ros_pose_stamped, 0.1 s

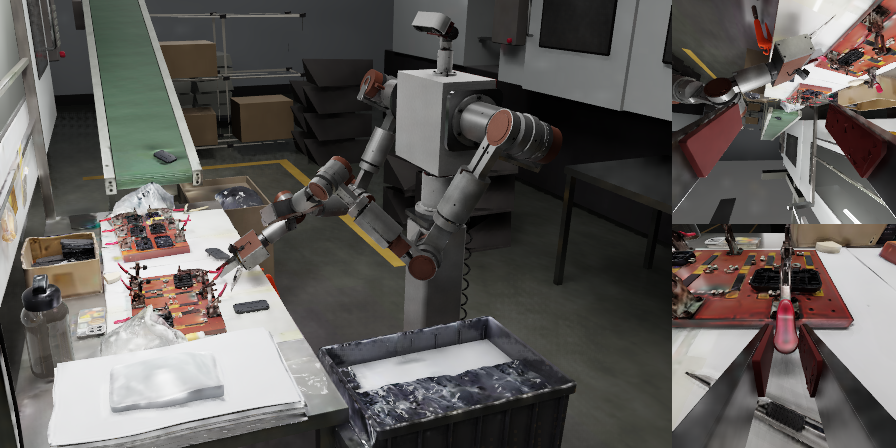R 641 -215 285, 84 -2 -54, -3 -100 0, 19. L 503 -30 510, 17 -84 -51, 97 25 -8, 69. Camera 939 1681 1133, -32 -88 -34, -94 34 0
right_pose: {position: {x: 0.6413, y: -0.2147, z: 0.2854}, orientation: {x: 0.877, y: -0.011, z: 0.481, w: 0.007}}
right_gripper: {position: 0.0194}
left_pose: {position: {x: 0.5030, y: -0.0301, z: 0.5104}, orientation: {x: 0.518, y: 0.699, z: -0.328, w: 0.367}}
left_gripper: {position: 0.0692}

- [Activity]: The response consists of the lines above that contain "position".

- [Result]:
right_pose: {position: {x: 0.6413, y: -0.2147, z: 0.2854}, orientation: {x: 0.877, y: -0.011, z: 0.481, w: 0.007}}
right_gripper: {position: 0.0194}
left_pose: {position: {x: 0.5030, y: -0.0301, z: 0.5104}, orientation: {x: 0.518, y: 0.699, z: -0.328, w: 0.367}}
left_gripper: {position: 0.0692}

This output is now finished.